If the patient is young, in his 20s or 30s, because the bronchial wall is soft, stenosis and deformation will appear after compression. At this time, dyspnea after airway obstruction will appear.

Experienced doctors often refer to this phenomenon as post-pneumonectomy syndrome.

There is also a particularly interesting phenomenon that this syndrome mostly occurs in right pneumonectomy.

When this happens, it is equivalent to curing one disease for the patient and creating a new one.

At this time, because the patient has difficulty breathing, the ideal solution is to place a stent in the compressed and deformed bronchi.

Regardless of the age of this patient, the bronchial wall is much harder than that of young people. At the same time, the entire left lung was removed, not the right. However, there is still a chance of postoperative syndrome.

Especially acute pulmonary edema will lead to a sharp increase in the volume and weight of the remaining right lung. At this time, if the clinical care is not careful, it will lead to the patient's second disease again.

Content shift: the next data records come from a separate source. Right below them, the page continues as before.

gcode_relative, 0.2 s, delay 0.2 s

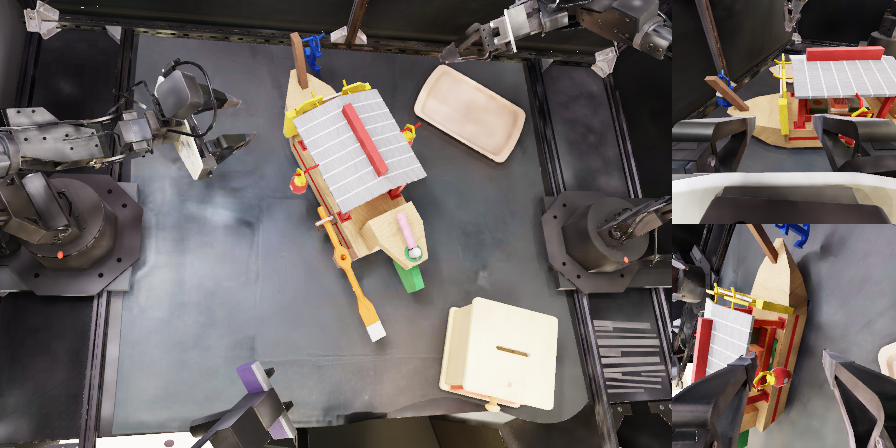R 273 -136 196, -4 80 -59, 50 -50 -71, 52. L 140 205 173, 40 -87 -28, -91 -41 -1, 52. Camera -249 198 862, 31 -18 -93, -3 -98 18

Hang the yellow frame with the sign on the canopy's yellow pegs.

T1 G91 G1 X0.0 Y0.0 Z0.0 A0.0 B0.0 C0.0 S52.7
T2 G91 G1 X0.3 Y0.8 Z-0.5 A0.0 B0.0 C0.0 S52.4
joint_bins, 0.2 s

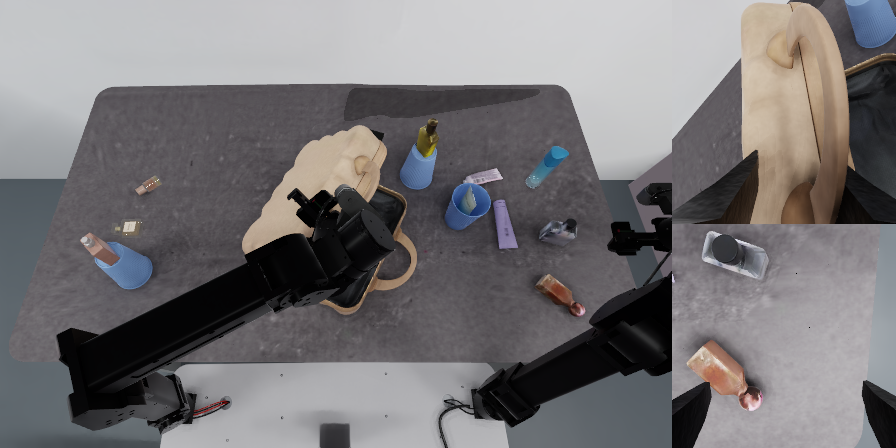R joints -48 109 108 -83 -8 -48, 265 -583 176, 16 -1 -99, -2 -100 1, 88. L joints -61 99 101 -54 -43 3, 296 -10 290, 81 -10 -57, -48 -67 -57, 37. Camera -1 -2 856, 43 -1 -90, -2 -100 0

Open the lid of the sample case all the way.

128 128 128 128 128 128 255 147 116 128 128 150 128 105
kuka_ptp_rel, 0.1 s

According to the treatment method given by Zhou Can, after a series of rescue medication, the patient's condition gradually improved.

Everyone breathed a sigh of relief.

At this time, the atmosphere in the intensive care unit became significantly more relaxed.

No matter whether it is a doctor or a nurse, it is a kind of relief and happiness not to have such a terrible patient. Especially on duty at night, nurses are not only afraid that there will be a lot of patients coming to see the doctor, but also afraid that the patients who have already been admitted will have problems.

The bowl of food for doctors and nurses is actually quite unpalatable.

It is hard work, dangerous, and the key is tiring.

"It seems that the decision to invite Dr. Zhou over for a consultation is the right one. He knows the patient's condition best when he performs the operation on the patient. I was always worried that the patient had a pulmonary embolism just now!"

Director He smiled easily.

"Old He, not to mention you, even I am more inclined to pulmonary embolism. If the family members did not agree, I would definitely agree to use ecmo for the patient. Fortunately, it was just a false alarm."

After hearing this, the others all smiled.

Seeing a critically ill and dying patient being brought back, everyone feels a sense of accomplishment and will be very happy.

"Zhou Can, are you still doing the two major surgeries tonight?"

Director Xueyan is more concerned about this matter.

The crisis is over, and there is still a new job waiting for her.

If a department wants to remain strong, it must insist on gnawing hard bones every day.

So far, Zhou Can is still the sharpest scalpel in cardiothoracic surgery, bar none.

In terms of surgical prowess, Zhou Can is indeed well-deserved.

Steady knife, fast knife~www.wuxiax.com~He can use it.

With the fusion of the two, he can also be handy.

Then whether it is maintenance, hemostasis, ligation, dissection... he can do almost everything.

It is almost difficult to find a doctor with such comprehensive surgical skills.

The former director Hu Kan far surpassed Zhou Can in terms of stability. However, in other fields, it is basically at the level of the director, and even some surgical skills are still only at the level of the deputy director until death.

"Do, of course! I'll be on time for my appointment after get off work."

Zhou Can looked high-spirited.

It made everyone smile again.

Now is the critical moment of the secret rivalry with the Third Hospital, and Zhou Can is desperately trying to put pressure there. The more difficult operations he performed and the better his reputation, the greater the pressure on the Third Hospital.